Families turn to natural resources after losing key bread-winners.

The high level of HIV in sub-Saharan Africa is taking its toll on the landscape, say conservationists.

The disease is acting on communities in a multitude of ways. Some game wardens and other conservation workers have died, while others are missing work to care for their loved ones. Families who lose their primary wage earners are turning to the land for food and fuel. And in some places, timber harvesting for coffins is causing deforestation.
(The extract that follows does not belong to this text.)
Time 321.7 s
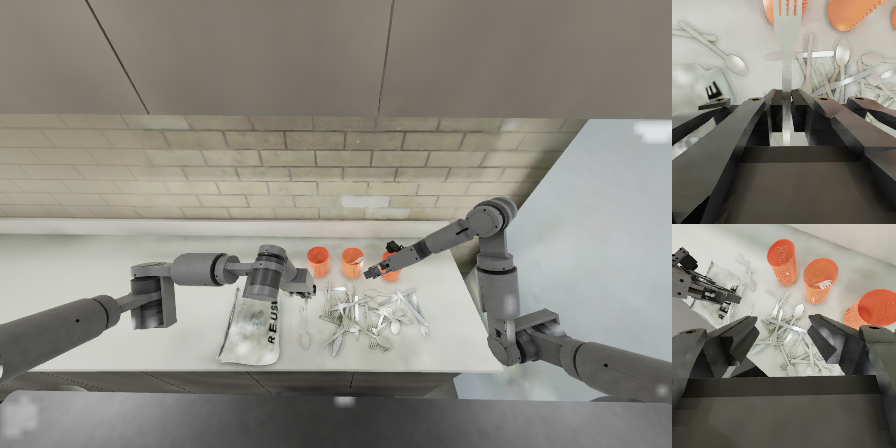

Ecologist Wayne Twine of the University of Witwatersrand in Johannesburg, South Africa, and his colleagues went looking for data to back up what many people were seeing in rural Africa — that families impoverished by death and disease would switch from electricity to cheaper wood fuel, and forage for herbs, insects and the like to supplement their food.

Locusts are now our beef
Study subject
Twine surveyed several hundred families in the rural northeast of South Africa, where about one in four people are HIV positive. The team compared intact families to those who had lost an adult, and those that had suffered a death specifically due to AIDS.
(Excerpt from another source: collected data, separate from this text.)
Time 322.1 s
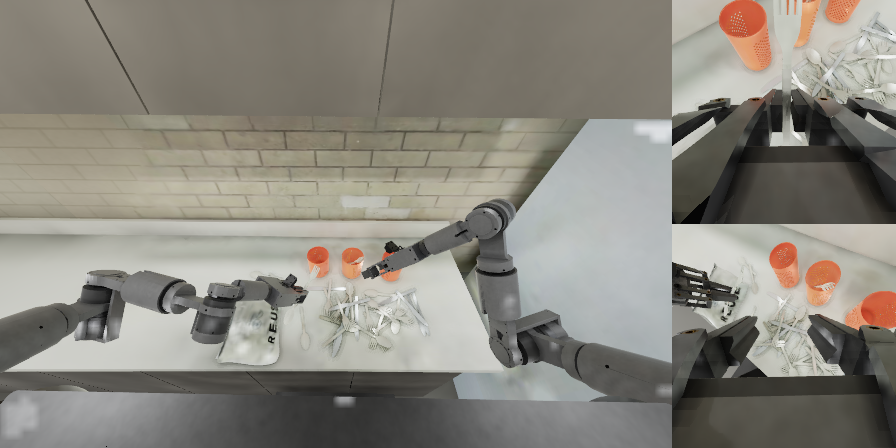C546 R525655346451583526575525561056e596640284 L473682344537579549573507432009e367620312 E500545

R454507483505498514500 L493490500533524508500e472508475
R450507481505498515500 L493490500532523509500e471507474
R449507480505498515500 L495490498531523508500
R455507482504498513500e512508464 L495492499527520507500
There was a strong correlation between adult mortality and the use of wood as an energy source. Bereaved families were also more likely to collect and eat edible herbs or insects. "Locusts are now our beef," one family-member told the team.

Natural loss

Speaking at the annual meeting of the Society for Conservation Biology in Port Elizabeth, South Africa, conservationists from many nations shared information about how AIDS affects the natural world.
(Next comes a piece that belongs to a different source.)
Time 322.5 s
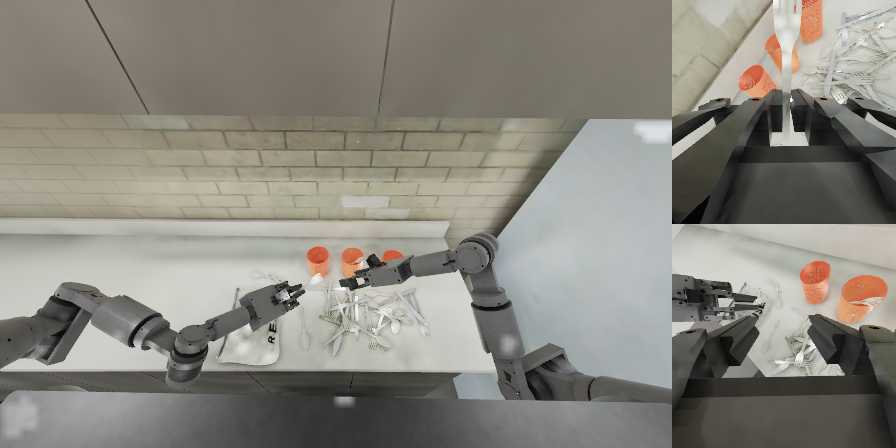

"Within my organization we lost ten staff members from 1995 to 2006," said Daulos D. C. Mauambeta, executive director of the Wildlife and Environmental Society of Malawi in Limbe. "If you go to most of the offices you see files marked 'deceased'." The parks of Malawi are losing about 2% of their personnel each year, he says. His organization is working on developing industry and promoting alternative coffin materials, such as bamboo and reeds.

The news seems grim, but Twine sees a silver lining. "This lends weight to an already increasing call to conserve common-property resources," he says. If those touched by AIDS must turn to the land to sustain themselves, it increases the pressure to ensure that the land is healthy.